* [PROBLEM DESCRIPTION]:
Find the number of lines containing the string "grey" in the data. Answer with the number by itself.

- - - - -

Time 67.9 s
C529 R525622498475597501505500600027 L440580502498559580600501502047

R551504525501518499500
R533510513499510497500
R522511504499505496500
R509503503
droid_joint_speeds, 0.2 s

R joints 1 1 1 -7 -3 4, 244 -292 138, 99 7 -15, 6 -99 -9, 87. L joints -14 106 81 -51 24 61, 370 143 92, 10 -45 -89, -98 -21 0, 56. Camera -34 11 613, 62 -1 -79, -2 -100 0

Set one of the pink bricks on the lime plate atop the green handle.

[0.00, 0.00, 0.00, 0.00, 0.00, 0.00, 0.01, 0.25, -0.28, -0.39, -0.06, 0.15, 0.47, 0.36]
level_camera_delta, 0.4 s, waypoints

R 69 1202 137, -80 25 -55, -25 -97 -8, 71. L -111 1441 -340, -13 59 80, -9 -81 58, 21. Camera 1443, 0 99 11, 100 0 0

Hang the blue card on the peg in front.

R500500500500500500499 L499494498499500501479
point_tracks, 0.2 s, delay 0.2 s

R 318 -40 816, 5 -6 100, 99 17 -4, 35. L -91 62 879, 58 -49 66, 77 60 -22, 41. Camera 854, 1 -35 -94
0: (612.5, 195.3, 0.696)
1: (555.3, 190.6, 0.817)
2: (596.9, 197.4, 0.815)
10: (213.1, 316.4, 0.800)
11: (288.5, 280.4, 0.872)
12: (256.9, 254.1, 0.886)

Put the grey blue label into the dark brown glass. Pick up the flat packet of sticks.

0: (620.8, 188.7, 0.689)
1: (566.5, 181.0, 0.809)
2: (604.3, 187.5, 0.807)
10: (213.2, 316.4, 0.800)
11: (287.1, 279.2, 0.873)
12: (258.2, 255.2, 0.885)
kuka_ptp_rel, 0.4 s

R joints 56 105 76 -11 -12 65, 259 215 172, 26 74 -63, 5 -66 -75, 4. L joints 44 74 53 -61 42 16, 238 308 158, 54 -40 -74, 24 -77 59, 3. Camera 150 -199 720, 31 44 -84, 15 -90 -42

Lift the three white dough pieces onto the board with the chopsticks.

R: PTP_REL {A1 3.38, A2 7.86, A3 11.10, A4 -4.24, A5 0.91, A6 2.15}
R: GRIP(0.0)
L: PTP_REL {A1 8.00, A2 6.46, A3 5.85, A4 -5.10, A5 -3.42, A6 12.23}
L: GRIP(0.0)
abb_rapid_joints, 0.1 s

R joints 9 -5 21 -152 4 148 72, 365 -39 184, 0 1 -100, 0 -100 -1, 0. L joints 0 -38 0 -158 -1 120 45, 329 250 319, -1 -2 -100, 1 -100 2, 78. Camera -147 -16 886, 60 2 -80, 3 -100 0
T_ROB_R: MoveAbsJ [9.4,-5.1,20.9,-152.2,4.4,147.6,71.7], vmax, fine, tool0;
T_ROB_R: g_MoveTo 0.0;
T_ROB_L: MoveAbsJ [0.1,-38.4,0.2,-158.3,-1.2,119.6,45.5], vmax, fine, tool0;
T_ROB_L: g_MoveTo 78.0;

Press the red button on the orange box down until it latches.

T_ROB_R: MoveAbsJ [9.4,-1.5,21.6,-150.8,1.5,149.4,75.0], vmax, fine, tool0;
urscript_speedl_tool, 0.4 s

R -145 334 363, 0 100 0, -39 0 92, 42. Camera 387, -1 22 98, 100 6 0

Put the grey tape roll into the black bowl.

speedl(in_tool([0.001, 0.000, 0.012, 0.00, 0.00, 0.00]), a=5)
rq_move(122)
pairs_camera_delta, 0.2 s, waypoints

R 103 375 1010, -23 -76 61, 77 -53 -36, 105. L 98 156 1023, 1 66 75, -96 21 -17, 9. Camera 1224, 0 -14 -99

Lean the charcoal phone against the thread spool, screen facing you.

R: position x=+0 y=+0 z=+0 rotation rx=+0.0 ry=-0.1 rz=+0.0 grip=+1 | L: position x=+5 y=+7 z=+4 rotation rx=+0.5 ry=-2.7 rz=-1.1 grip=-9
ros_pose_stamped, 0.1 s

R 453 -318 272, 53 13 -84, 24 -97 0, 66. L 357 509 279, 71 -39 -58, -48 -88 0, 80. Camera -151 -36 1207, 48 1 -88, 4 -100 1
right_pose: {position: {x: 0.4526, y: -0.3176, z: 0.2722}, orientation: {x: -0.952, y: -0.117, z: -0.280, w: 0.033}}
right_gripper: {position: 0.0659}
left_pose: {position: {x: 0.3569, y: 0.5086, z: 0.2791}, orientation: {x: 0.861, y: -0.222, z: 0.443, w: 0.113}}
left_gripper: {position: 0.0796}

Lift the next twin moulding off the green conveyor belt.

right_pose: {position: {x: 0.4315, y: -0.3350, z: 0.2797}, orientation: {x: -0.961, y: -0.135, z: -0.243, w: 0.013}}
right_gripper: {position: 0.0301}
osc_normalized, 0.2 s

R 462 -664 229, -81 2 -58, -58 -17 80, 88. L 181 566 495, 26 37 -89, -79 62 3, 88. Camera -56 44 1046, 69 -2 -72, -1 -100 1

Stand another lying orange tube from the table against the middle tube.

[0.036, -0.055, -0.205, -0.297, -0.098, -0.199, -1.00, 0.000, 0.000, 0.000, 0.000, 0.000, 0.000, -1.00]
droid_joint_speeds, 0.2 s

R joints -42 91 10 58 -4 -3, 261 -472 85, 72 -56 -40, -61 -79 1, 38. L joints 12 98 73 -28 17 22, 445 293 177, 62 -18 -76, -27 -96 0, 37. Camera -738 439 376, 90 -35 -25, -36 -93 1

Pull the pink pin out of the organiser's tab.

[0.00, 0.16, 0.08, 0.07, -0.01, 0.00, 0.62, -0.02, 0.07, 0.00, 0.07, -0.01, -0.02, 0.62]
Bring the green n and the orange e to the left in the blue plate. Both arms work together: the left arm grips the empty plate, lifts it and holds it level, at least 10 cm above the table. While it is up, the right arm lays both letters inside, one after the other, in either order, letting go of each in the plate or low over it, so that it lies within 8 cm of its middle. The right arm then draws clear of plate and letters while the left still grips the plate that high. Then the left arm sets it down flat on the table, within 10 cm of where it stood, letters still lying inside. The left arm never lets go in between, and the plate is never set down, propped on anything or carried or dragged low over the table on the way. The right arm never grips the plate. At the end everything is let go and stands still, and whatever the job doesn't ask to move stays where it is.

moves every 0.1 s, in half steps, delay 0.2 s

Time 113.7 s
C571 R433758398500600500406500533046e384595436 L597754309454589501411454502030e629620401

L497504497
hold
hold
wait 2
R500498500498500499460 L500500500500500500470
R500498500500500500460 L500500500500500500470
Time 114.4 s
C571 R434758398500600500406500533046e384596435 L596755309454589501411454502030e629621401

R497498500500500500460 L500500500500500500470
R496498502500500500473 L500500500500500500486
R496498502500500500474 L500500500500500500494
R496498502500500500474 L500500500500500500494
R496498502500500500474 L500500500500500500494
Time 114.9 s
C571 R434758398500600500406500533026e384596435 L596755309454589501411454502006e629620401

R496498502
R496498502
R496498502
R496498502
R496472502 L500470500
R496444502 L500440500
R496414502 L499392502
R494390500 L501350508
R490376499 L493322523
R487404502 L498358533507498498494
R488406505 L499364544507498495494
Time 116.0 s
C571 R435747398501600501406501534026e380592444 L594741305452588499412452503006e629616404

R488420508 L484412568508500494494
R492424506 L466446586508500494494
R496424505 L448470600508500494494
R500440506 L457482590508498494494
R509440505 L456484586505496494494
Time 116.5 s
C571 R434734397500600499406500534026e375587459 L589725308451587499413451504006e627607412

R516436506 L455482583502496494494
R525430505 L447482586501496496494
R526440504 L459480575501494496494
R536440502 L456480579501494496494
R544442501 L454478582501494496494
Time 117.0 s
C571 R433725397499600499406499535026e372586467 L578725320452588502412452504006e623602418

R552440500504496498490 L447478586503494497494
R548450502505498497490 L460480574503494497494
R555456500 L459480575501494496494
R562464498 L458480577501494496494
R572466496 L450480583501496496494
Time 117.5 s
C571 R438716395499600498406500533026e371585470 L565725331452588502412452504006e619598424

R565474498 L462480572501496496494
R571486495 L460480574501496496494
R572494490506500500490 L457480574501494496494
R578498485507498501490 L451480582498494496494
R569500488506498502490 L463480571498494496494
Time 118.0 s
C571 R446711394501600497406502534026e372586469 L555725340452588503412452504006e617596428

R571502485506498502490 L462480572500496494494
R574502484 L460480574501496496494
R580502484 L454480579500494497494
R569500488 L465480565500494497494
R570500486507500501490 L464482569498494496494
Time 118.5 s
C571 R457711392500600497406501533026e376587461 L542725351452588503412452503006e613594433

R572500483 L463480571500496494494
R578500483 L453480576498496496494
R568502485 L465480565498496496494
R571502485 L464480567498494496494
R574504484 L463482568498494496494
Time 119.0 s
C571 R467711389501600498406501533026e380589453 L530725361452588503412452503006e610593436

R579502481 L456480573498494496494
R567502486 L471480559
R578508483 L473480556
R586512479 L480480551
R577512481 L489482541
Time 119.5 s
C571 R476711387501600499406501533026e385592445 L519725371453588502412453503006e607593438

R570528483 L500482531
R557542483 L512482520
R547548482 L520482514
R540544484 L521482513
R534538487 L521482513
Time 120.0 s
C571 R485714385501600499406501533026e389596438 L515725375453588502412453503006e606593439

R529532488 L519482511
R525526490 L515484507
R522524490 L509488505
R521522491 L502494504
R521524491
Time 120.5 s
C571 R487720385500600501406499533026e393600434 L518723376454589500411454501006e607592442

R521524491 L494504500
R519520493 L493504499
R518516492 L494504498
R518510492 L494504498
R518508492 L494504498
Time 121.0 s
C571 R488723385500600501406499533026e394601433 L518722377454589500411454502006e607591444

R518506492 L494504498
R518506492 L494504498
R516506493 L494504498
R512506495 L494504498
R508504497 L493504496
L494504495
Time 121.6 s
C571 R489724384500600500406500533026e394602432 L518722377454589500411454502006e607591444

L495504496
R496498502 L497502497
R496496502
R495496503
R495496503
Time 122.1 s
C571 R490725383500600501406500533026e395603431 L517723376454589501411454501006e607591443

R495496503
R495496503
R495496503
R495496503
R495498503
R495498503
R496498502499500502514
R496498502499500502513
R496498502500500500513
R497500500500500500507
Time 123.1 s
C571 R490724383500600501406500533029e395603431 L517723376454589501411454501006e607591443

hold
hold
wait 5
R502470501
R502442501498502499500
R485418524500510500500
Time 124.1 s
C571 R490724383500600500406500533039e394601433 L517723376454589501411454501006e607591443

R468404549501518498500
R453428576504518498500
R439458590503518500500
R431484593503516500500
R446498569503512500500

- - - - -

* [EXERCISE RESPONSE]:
2